Officially closing the giveaway!
vodkasmizmar
Senior Member
Yay! Finally, watching hours and hours of nerdy Youtube videos have paid off! Can't wait for the banana!
SOLUTIONS TO PUZZLES
Now compiled in one neat post.
1. You have three cousins: Chief, Wolfgang, and Lobo. One day, you ask Lobo, "How old are the three of you?" He answers, "Well, the product of our ages is 490. The sum of our ages is 26." Feeling confused, you ask him for more clues. "Well...I'm the oldest of us three, and my age is twice that of Chief," Lobo says.

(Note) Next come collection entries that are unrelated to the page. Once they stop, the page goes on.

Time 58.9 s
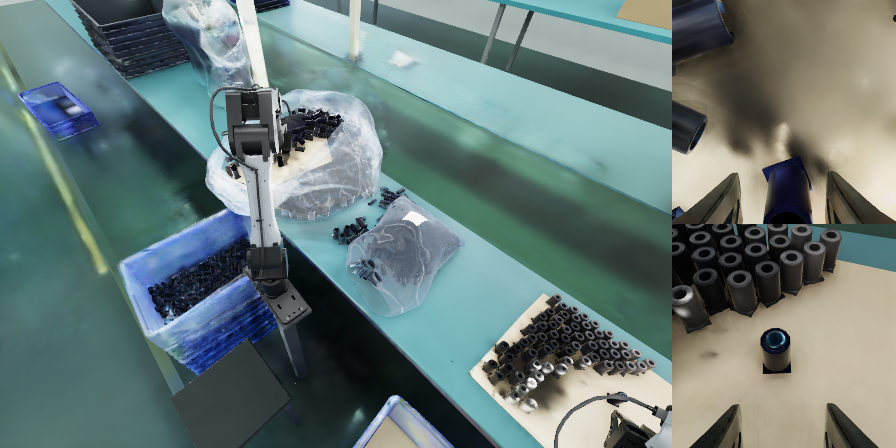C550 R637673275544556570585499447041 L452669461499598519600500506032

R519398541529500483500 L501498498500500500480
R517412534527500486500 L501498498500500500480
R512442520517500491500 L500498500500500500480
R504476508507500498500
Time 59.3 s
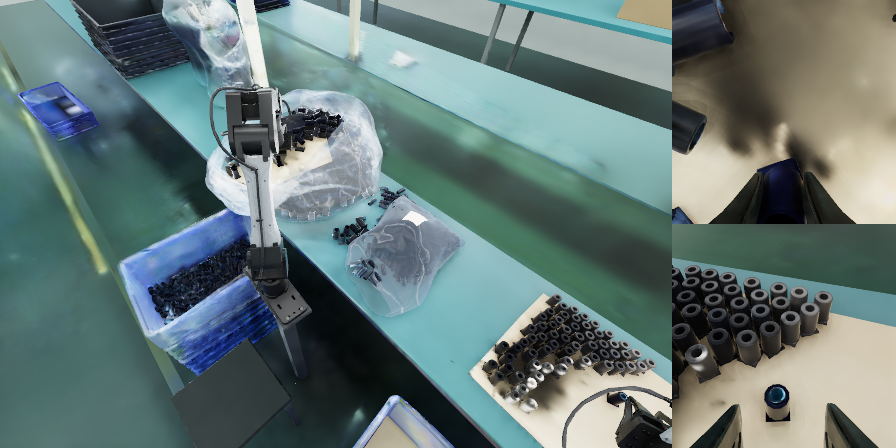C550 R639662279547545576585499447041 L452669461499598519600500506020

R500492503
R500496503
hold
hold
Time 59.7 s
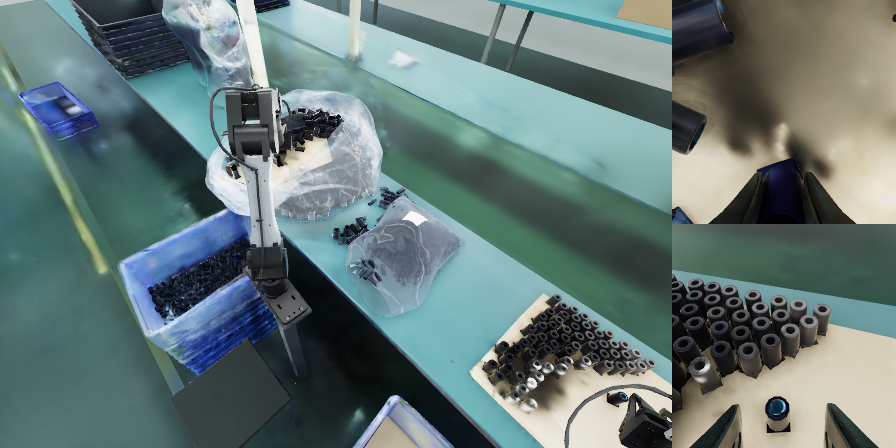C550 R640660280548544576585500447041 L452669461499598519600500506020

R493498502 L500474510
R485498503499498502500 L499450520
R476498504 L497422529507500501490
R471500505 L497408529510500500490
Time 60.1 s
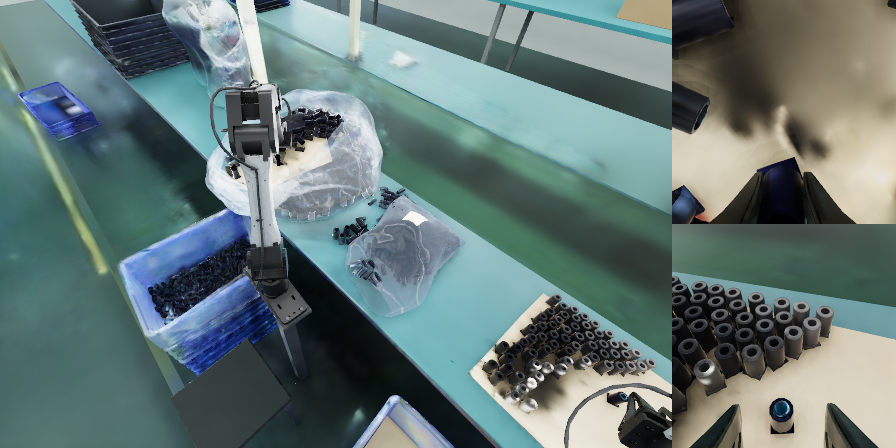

How old is Wolfgang? SOLVED BY MAYORKIYO
Prize: New Year's Noodles, ceramic hotpot, stewpot
2. An unknown number of tourists wish to go on a trip. They decide to rent an equally unknown number of buses, each of which has a maximum capacity of 10 passengers. What we do know, is that, if all of the buses take on 8 passengers, one tourist will be left without a ride. And if the tourists try to fill up all the buses to maximum capacity, they will fill up all but one bus, which will have only one passenger.
How many buses and tourists are there? SOLVED BY DACOSIM
Prize: 1 million bells
3. You have $2, $5, $10 and $20 bills. Without knowing which you're getting, you place your hands in your pocket and grab two of the bills at the same time.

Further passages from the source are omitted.